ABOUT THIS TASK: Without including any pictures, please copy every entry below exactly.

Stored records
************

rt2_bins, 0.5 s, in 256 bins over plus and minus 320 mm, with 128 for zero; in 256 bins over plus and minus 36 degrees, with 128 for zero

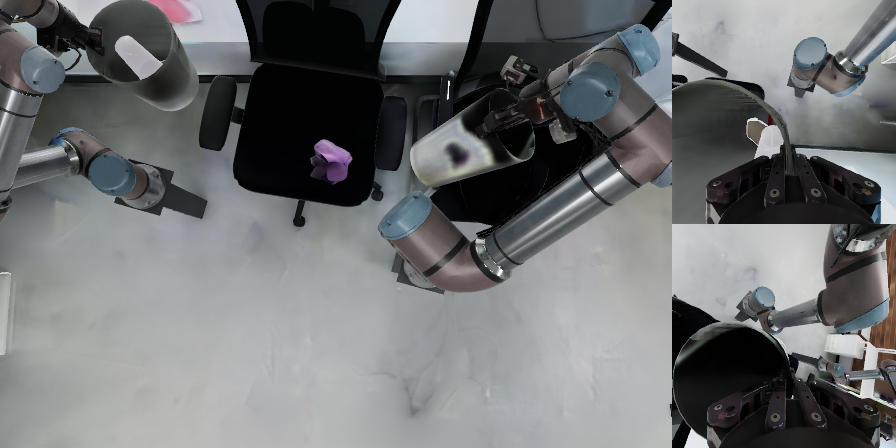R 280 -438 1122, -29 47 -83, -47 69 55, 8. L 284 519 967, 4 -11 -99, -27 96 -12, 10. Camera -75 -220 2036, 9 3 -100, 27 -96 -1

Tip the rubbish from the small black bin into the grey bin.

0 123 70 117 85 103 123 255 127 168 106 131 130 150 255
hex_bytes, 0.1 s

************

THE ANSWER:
rt2_bins, 0.5 s, in 256 bins over plus and minus 320 mm, with 128 for zero; in 256 bins over plus and minus 36 degrees, with 128 for zero

R 280 -438 1122, -29 47 -83, -47 69 55, 8. L 284 519 967, 4 -11 -99, -27 96 -12, 10. Camera -75 -220 2036, 9 3 -100, 27 -96 -1

Tip the rubbish from the small black bin into the grey bin.

0 123 70 117 85 103 123 255 127 168 106 131 130 150 255
hex_bytes, 0.1 s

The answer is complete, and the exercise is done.